También encontramos que el auge de los partidos verdes y antiinmigración desde las décadas de 1980 y 1990 ha acelerado esta transición, aunque solo puede explicar alrededor del 15% del cambio total observado, ya que la educación, no los ingresos, distingue más claramente apoyo a estas dos familias de partidos hoy.

Según el texto íntegro, reproducido por The Quarterly Journal of Economics en su volumen 13 el pasado mes de febrero February 2022, Pages 1–48, los datos sugieren que el surgimiento de un nuevo eje sociocultural de conflicto político se ha asociado estrechamente con la reversión de la división educativa en las democracias occidentales. Lo firman Amory Gethin, Clara Martínez-Toledano y Thomas Piketty, famoso autor de libros sobre la desigualdad quien junto a Joseph Stiglitz y otros economistas propusieron hace unos días  un registro global contra la ocultación de activos en paraísos fiscales,  a través consorcio internacional Icrict. Este plantea al G20 la obligación de informar del beneficiario real de los activos en cualquier territorio, que a su vez haría más efectiva las sanciones a oligarcas rusos.

Aunque la investigación de Piketty y sus dos colegas estudia también divisiones relacionadas con la edad, la geografía, la religión, el género y otras variables socioeconómicas, su principal conclusión al respecto es que no ha habido un mayor realineamiento de votantes en estas otras dimensiones comparable al observado en el caso de la educación. Es más probable que los votantes más jóvenes voten por partidos socialdemócratas y afiliados, pero esto ya ocurría en una magnitud comparable en la década de 1950. De manera similar, las divisiones rural-urbana y religiosa se han mantenido estables o han disminuido en la mayoría de los países de nuestro conjunto de datos: las áreas rurales y los votantes religiosos siguen apoyando a los partidos conservadores, como solían hacerlo en el pasado. La principal excepción es el género: en casi todos los países, las mujeres solían ser más conservadoras que los hombres y gradualmente se han vuelto más propensas a votar por partidos de izquierda.

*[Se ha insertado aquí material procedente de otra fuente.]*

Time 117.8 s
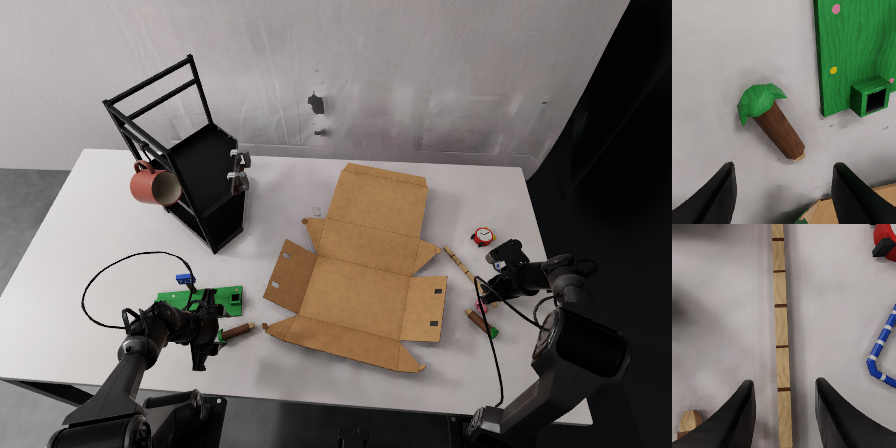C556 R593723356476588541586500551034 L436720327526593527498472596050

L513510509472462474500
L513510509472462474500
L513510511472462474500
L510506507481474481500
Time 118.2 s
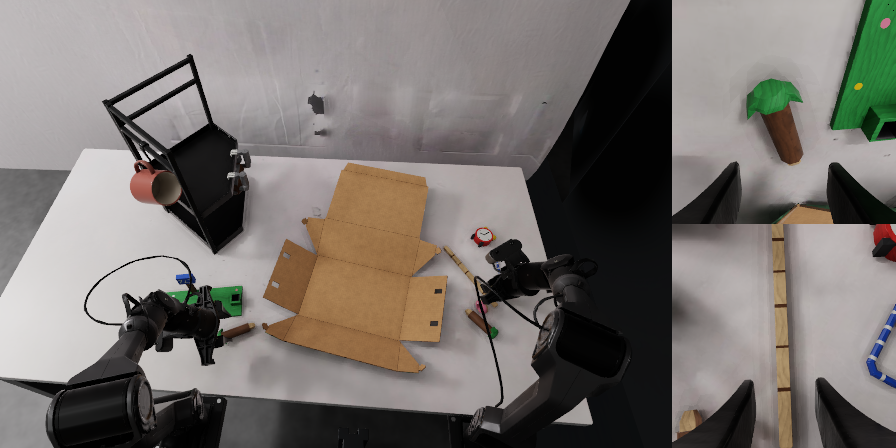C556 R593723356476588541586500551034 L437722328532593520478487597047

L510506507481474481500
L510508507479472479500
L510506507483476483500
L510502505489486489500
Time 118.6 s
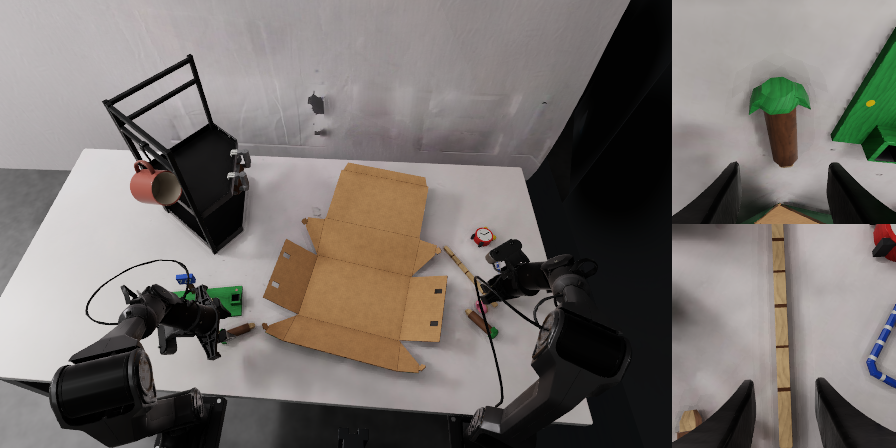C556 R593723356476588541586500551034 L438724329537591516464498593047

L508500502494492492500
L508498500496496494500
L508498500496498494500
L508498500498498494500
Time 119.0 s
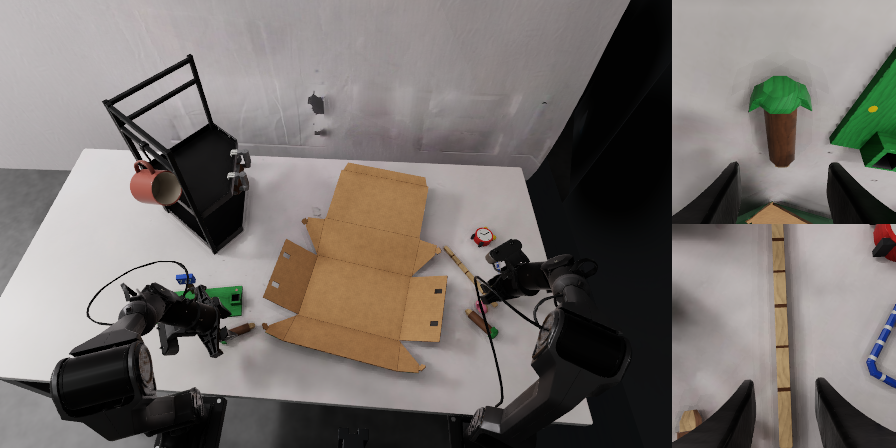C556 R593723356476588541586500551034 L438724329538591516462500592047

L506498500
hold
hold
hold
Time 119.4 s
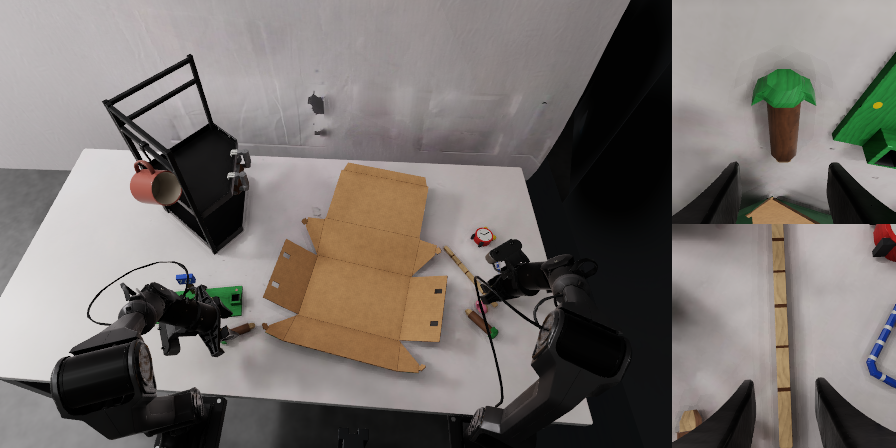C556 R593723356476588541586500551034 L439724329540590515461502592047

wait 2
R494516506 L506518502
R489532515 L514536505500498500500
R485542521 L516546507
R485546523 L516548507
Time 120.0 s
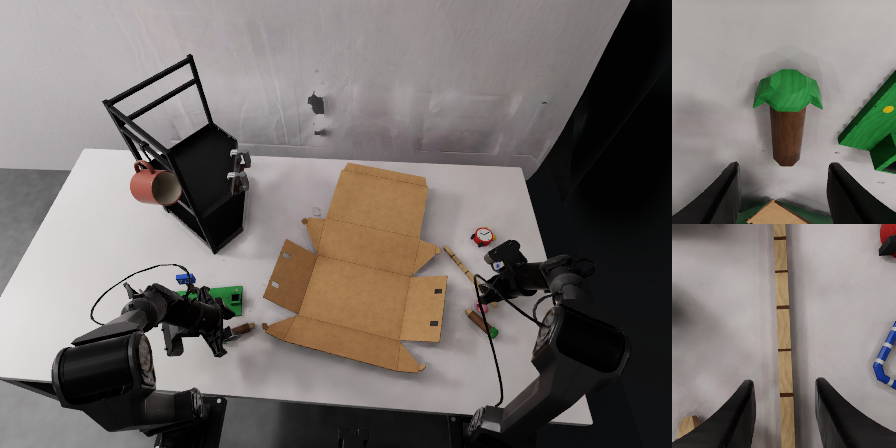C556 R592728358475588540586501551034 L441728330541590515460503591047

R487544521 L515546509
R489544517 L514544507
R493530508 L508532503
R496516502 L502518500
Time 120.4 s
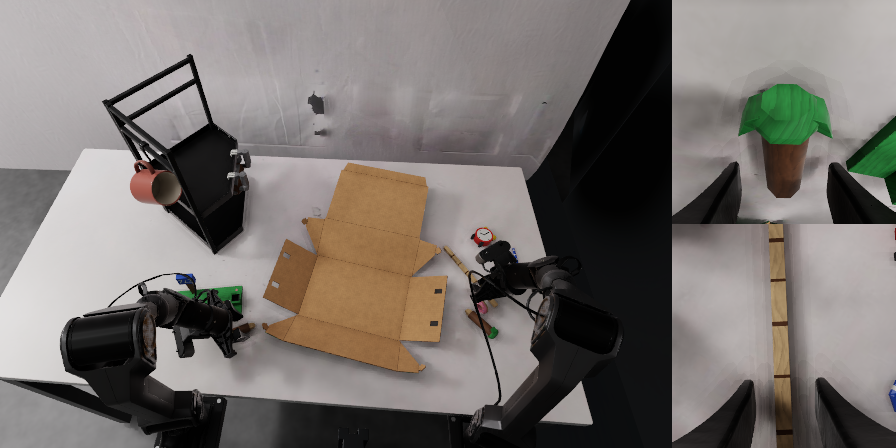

Las conclusiones de la investigación sugieren asimismo que la divergencia de los conflictos políticos relacionados con los ingresos y la educación, dos medidas de estatus socioeconómico fuertemente correlacionadas, también podría contribuir a explicar por qué las crecientes disparidades de ingresos y riqueza no han llevado a nuevos conflictos de clase. Su respuesta es que no se han enfrentado con una mayor redistribución en muchos países porque los sistemas políticos oponen cada vez más a dos coaliciones que encarnan los intereses de dos tipos de élites.

También indican las conclusiones que, si bien reversión de la división educativa y surgimiento de un nuevo eje sociocultural de conflicto político fueron fenómenos interrelacionados, queda mucho por entender en lo que respecta a los mecanismos subyacentes. Sigue sin estar claro si la reversión de las brechas educativas fue impulsada por un cambio en la oferta política independientemente de la estructura de creencias colectivas o si, por el contrario, el cambio de oferta fue impulsado por el cambio de actitudes sociales entre los grupos educativos. Si bien algunos estudios han sugerido que las brechas sociales entre grupos se han mantenido estables en una serie de cuestiones a largo plazo (p. ej., Evans y Tilley 2017; Bertrand y Kamenica 2018), lo que señalaría el papel de los cambios en la oferta, los datos en nuestra disposición no nos permite desentrañar estos diferentes canales de causalidad.

Para comparar la evolución de las divisiones electorales, la investigación agrupa a los partidos en dos bloques: socialdemócratas, socialistas, comunistas y verdes (partidos “de izquierda” o “socialdemócratas y afiliados”) por un lado, y conservadores, cristianos. partidos democráticos y anti-inmigración (partidos “de derecha” o “conservadores y afiliados”) en el otro lado.